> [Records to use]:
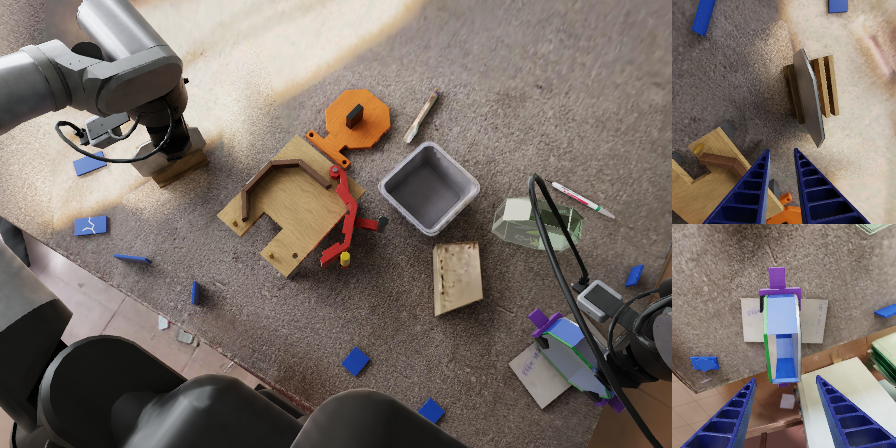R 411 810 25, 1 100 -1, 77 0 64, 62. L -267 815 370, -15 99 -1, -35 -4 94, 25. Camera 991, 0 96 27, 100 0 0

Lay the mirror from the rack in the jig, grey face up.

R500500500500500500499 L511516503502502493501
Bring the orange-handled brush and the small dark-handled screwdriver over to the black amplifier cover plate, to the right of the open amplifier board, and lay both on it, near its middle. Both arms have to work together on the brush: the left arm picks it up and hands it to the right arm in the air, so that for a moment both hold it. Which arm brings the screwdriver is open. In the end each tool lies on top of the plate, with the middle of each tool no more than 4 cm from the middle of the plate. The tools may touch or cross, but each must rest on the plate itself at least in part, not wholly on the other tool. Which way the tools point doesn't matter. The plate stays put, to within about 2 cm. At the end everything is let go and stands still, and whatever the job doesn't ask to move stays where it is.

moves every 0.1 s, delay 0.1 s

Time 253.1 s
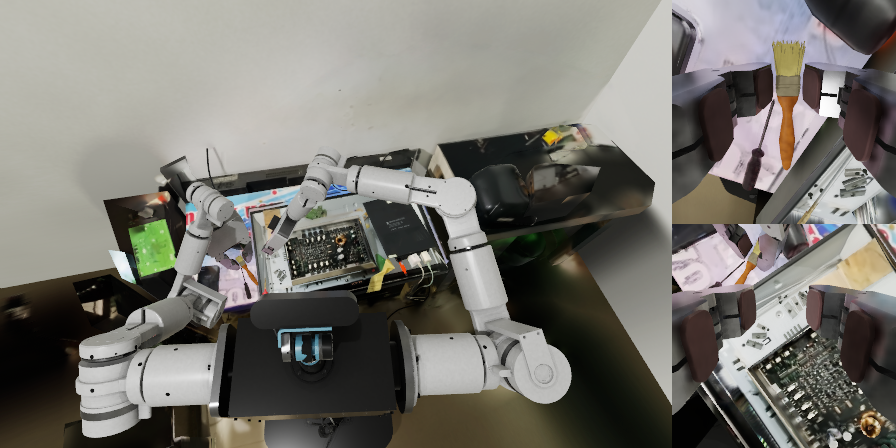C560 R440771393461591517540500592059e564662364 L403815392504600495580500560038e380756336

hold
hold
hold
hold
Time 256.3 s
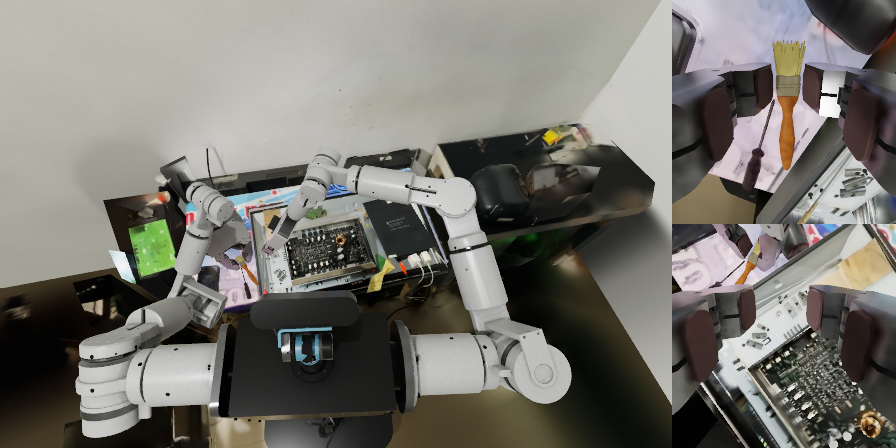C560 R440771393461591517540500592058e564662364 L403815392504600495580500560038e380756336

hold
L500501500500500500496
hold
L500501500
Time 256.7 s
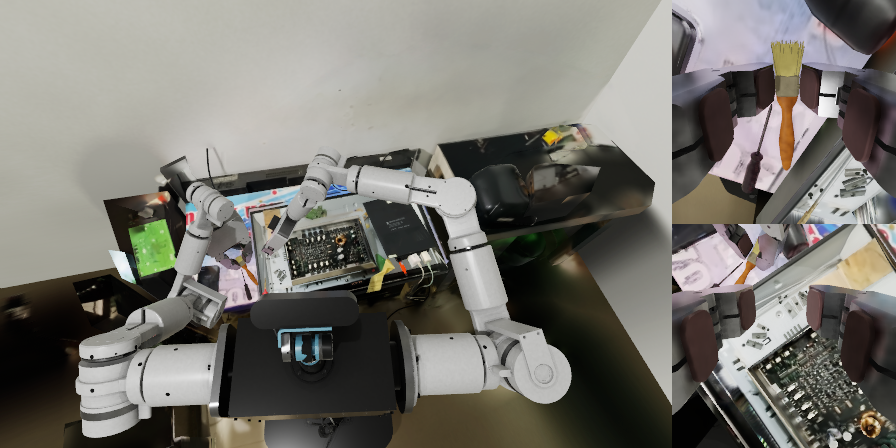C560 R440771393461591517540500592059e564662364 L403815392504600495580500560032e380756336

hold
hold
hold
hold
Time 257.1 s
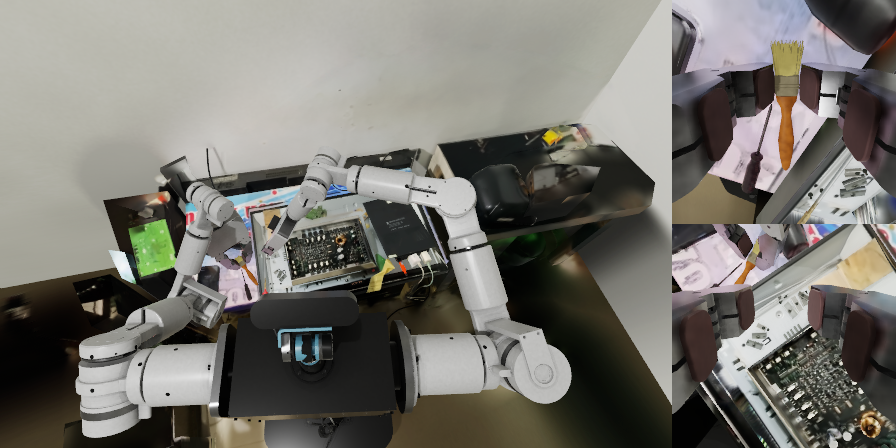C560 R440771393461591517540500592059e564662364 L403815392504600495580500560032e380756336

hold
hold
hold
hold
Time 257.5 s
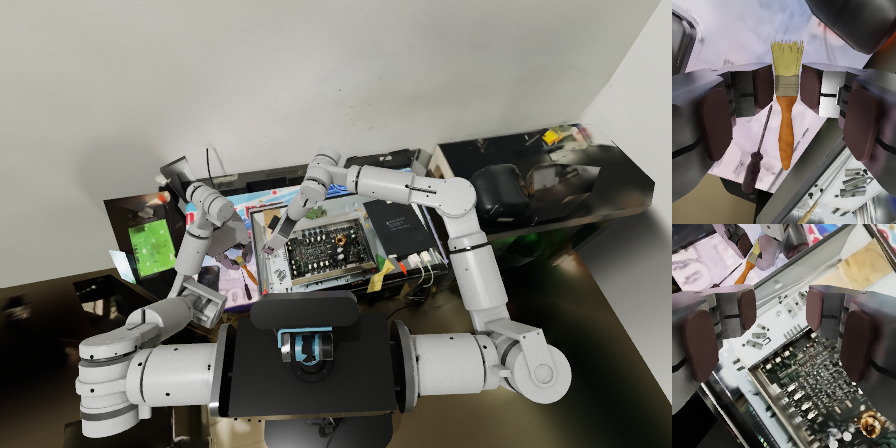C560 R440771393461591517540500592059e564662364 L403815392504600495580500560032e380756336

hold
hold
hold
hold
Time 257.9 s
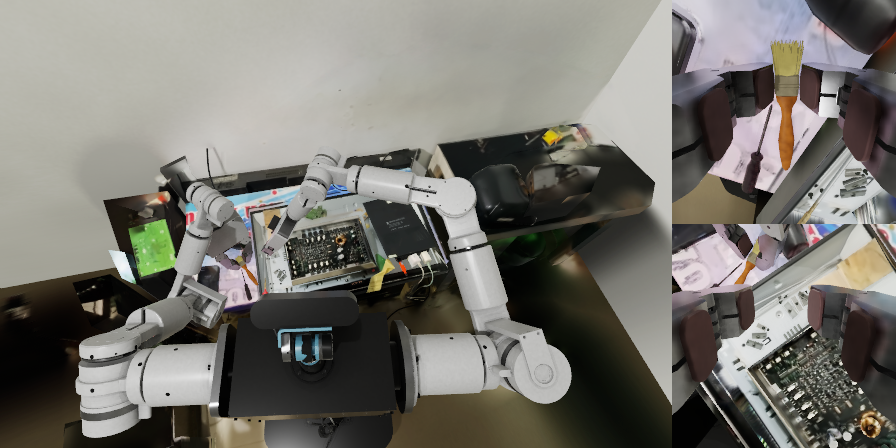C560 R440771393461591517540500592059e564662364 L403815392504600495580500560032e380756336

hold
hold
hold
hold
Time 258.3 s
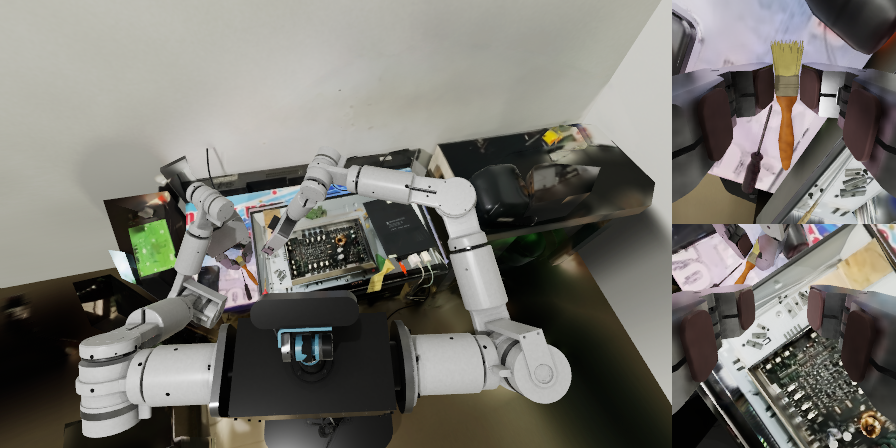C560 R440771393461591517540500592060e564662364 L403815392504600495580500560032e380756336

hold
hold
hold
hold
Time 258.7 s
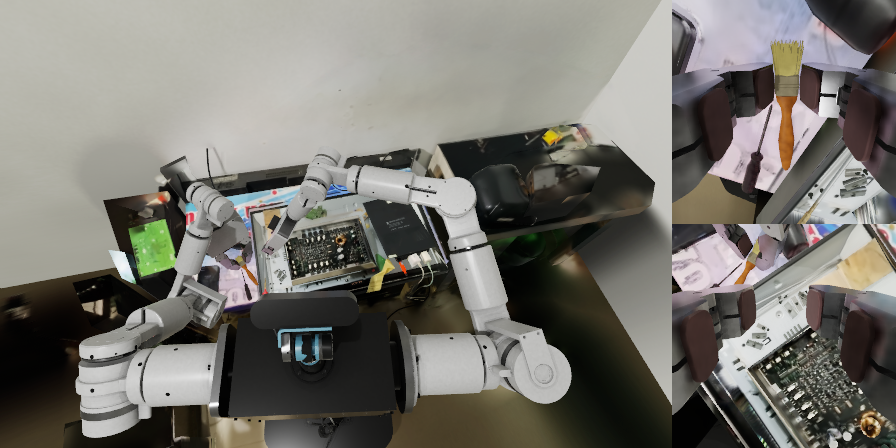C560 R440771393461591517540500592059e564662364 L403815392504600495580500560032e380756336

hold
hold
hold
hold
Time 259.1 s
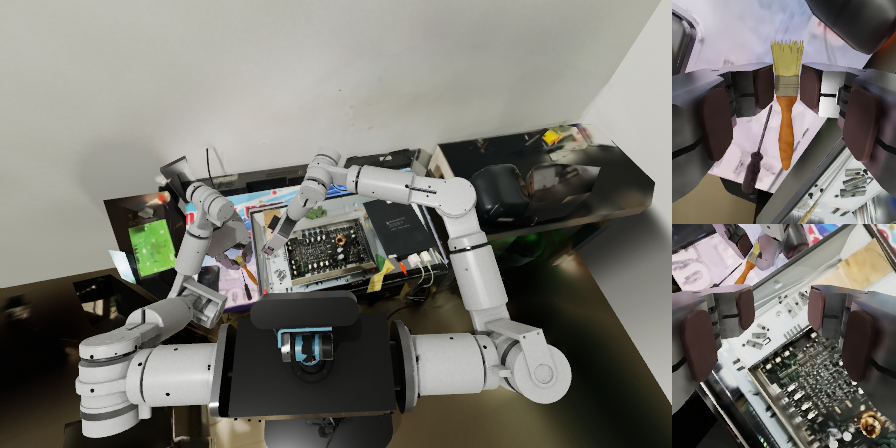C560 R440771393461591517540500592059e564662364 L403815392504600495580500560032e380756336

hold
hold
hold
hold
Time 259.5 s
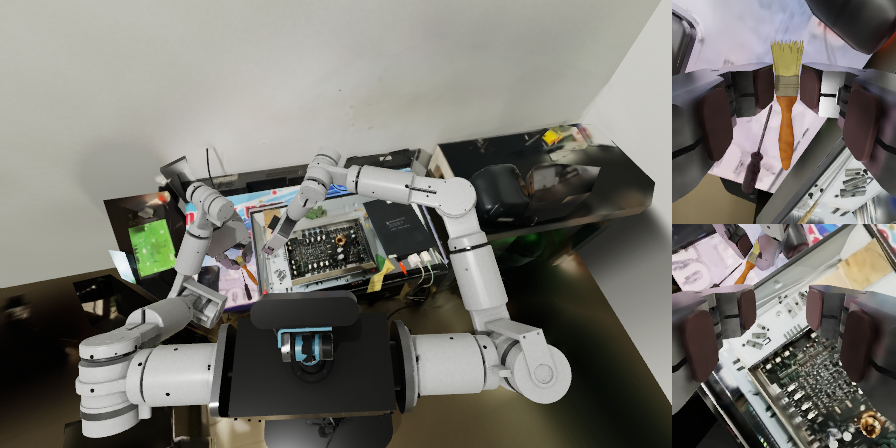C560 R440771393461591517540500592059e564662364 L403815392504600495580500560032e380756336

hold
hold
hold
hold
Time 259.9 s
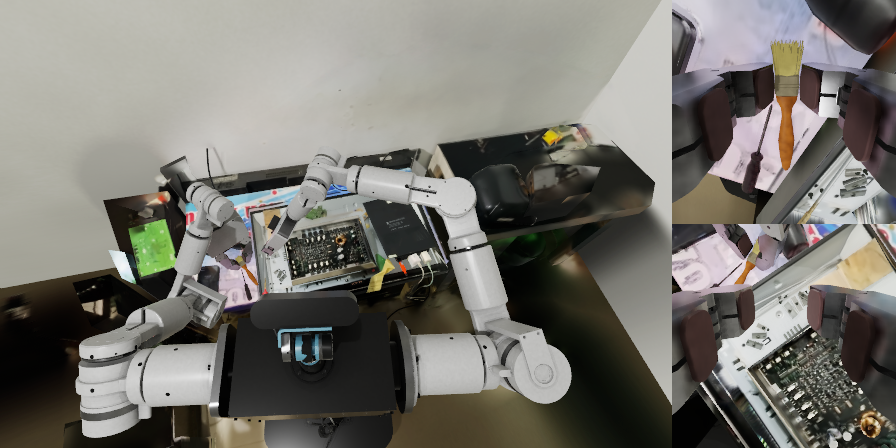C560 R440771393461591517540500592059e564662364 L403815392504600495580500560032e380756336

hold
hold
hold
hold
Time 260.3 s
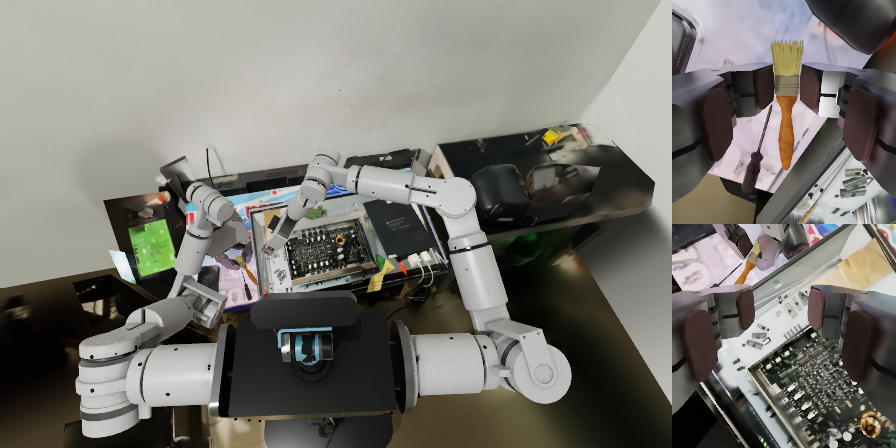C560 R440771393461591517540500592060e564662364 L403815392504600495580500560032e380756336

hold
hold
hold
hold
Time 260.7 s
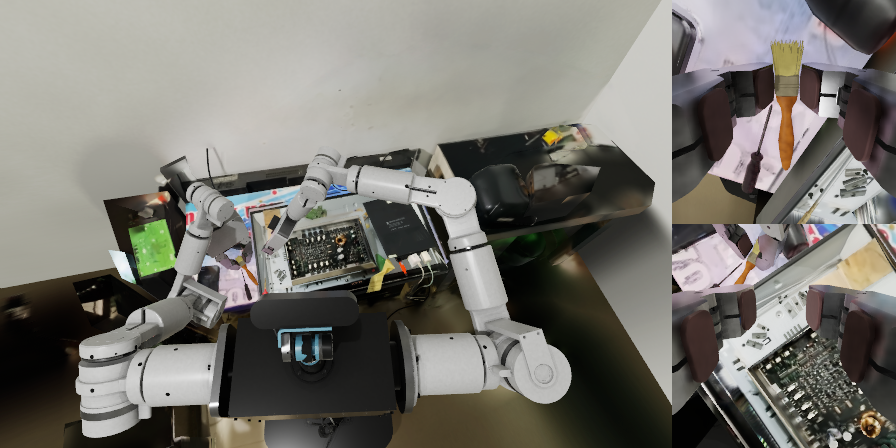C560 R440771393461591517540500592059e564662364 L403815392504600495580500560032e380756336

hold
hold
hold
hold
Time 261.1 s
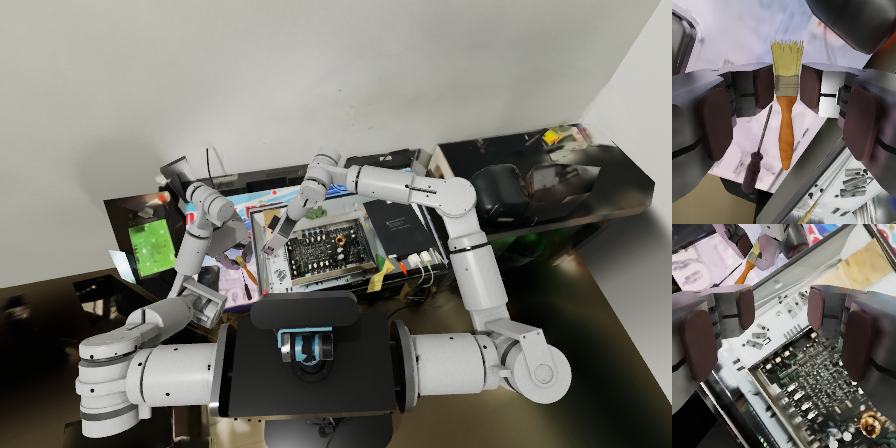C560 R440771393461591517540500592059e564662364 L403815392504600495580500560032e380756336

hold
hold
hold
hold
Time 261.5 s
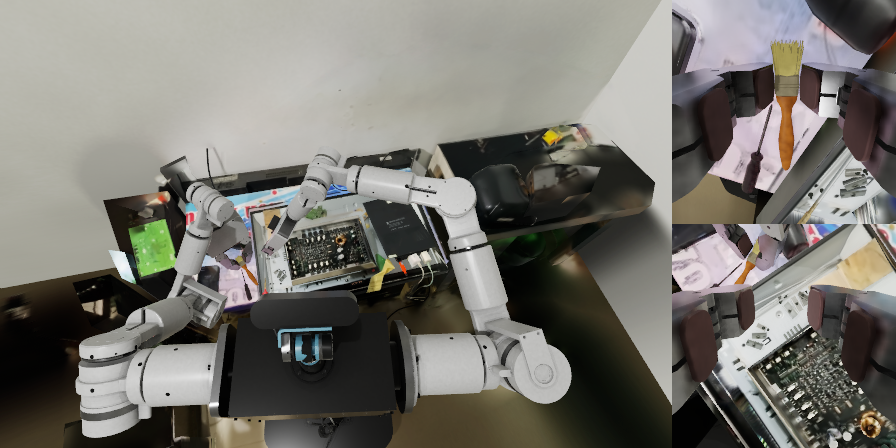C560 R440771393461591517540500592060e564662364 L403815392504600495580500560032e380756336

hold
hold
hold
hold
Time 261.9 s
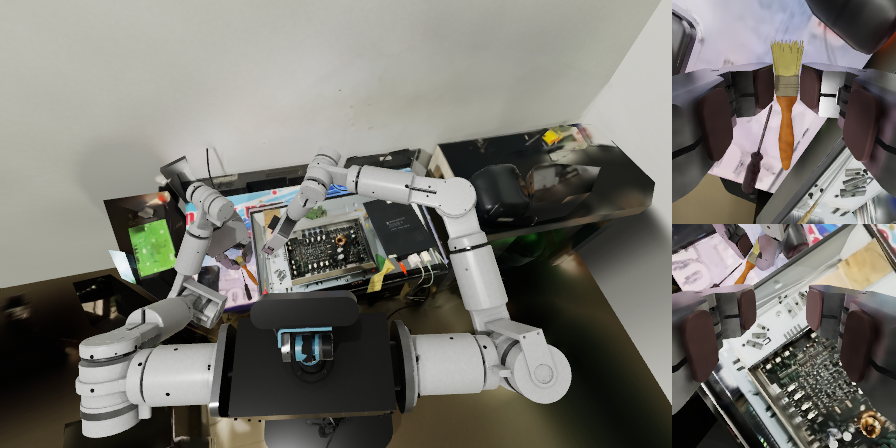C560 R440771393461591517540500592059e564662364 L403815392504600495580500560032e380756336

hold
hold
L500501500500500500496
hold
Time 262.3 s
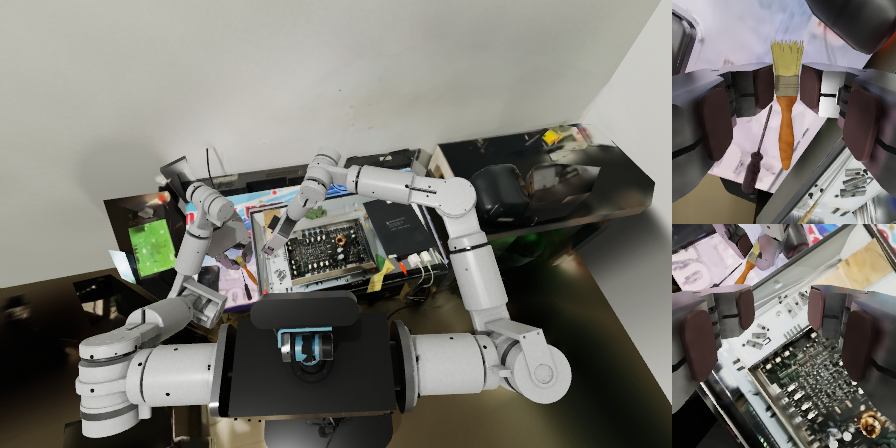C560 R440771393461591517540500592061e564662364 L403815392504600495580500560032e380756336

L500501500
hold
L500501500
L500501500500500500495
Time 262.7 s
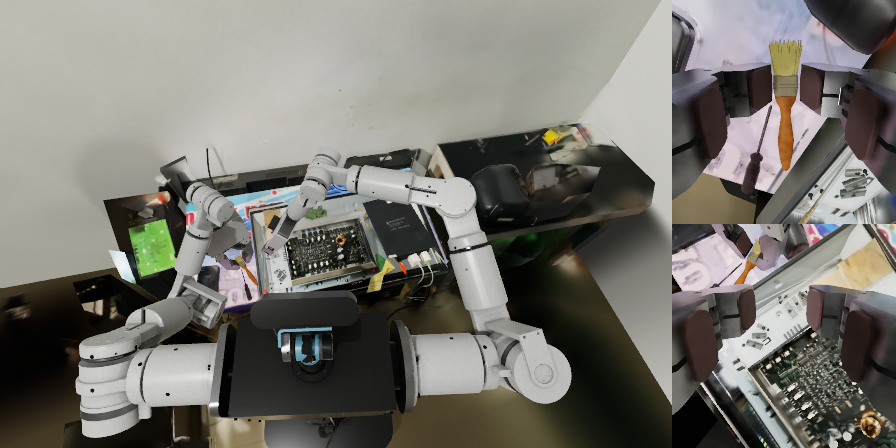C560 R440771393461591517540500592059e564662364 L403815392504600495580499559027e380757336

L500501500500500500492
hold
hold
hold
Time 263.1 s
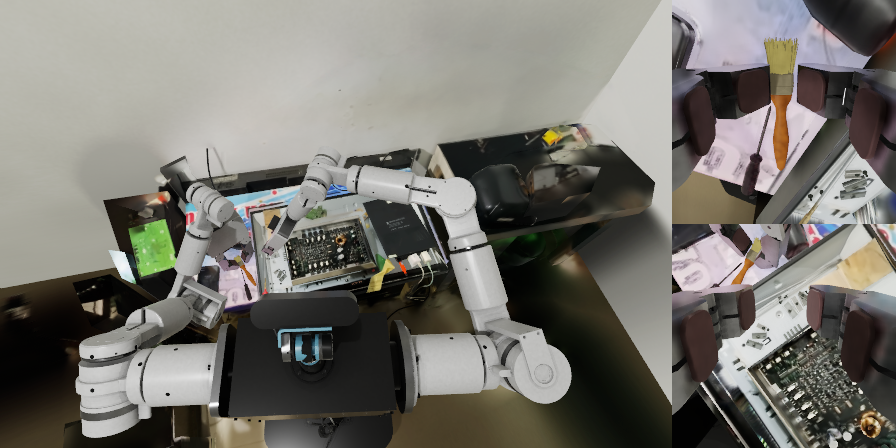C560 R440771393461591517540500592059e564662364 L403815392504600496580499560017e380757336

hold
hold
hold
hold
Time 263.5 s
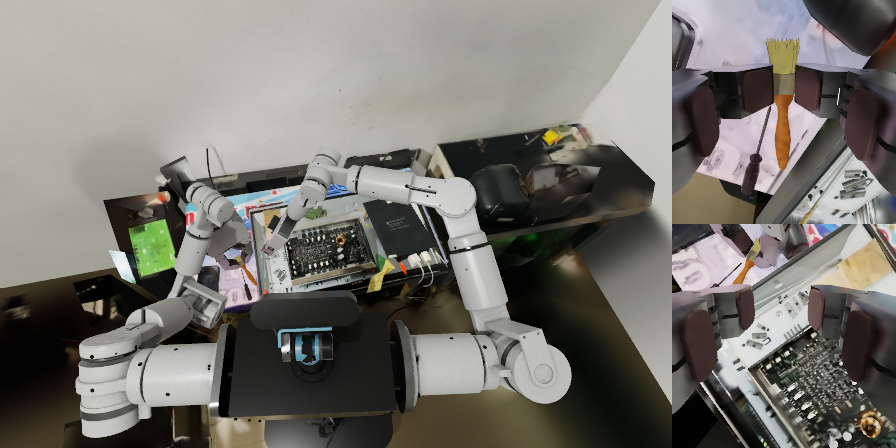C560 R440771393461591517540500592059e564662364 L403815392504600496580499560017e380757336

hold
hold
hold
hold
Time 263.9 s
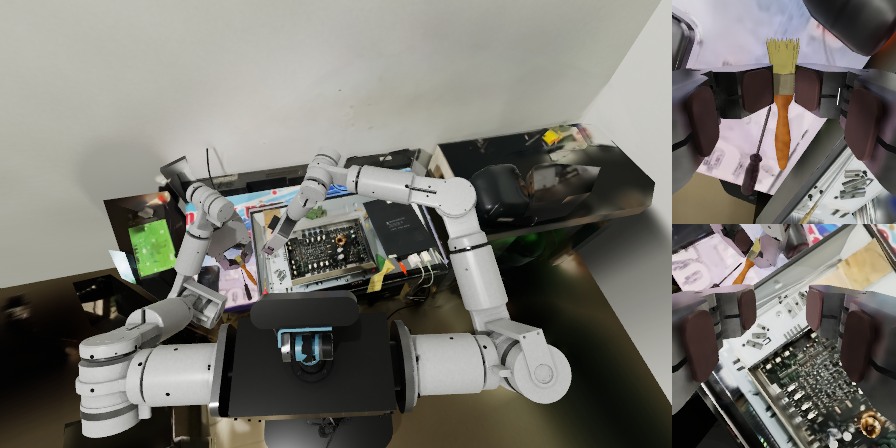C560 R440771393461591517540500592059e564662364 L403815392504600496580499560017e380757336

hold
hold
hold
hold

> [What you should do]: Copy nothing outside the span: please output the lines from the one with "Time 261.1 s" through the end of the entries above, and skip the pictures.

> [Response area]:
Time 261.1 s
C560 R440771393461591517540500592059e564662364 L403815392504600495580500560032e380756336

hold
hold
hold
hold
Time 261.5 s
C560 R440771393461591517540500592060e564662364 L403815392504600495580500560032e380756336

hold
hold
hold
hold
Time 261.9 s
C560 R440771393461591517540500592059e564662364 L403815392504600495580500560032e380756336

hold
hold
L500501500500500500496
hold
Time 262.3 s
C560 R440771393461591517540500592061e564662364 L403815392504600495580500560032e380756336

L500501500
hold
L500501500
L500501500500500500495
Time 262.7 s
C560 R440771393461591517540500592059e564662364 L403815392504600495580499559027e380757336

L500501500500500500492
hold
hold
hold
Time 263.1 s
C560 R440771393461591517540500592059e564662364 L403815392504600496580499560017e380757336

hold
hold
hold
hold
Time 263.5 s
C560 R440771393461591517540500592059e564662364 L403815392504600496580499560017e380757336

hold
hold
hold
hold
Time 263.9 s
C560 R440771393461591517540500592059e564662364 L403815392504600496580499560017e380757336

hold
hold
hold
hold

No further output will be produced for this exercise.